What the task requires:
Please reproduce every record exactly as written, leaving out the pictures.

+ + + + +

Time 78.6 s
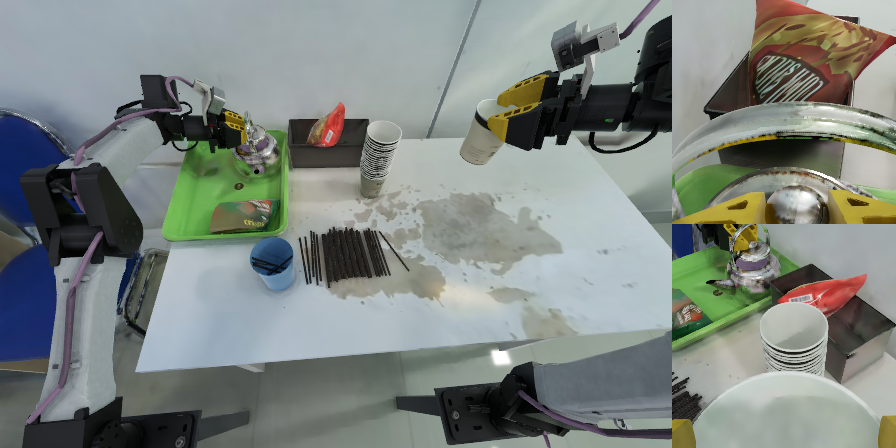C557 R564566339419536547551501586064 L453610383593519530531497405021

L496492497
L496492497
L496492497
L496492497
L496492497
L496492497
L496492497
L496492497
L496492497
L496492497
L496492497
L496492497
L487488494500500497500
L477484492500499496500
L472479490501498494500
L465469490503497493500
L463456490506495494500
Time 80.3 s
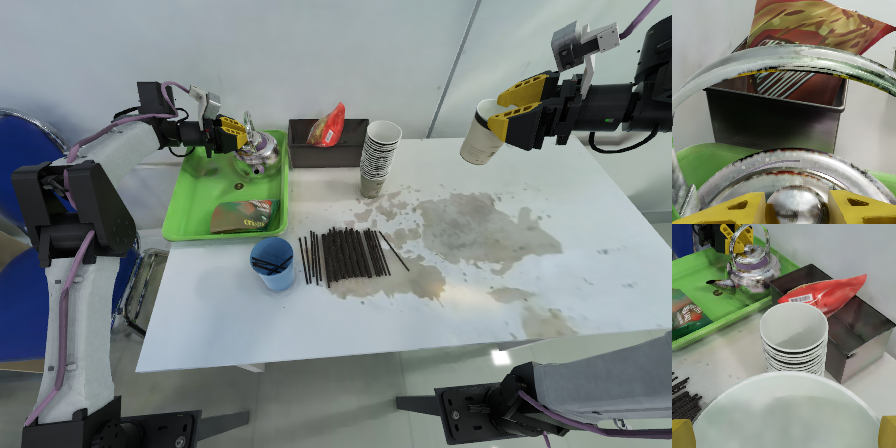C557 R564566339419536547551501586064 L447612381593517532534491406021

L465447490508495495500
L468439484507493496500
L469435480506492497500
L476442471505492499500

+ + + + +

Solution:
Time 78.6 s
C557 R564566339419536547551501586064 L453610383593519530531497405021

L496492497
L496492497
L496492497
L496492497
L496492497
L496492497
L496492497
L496492497
L496492497
L496492497
L496492497
L496492497
L487488494500500497500
L477484492500499496500
L472479490501498494500
L465469490503497493500
L463456490506495494500
Time 80.3 s
C557 R564566339419536547551501586064 L447612381593517532534491406021

L465447490508495495500
L468439484507493496500
L469435480506492497500
L476442471505492499500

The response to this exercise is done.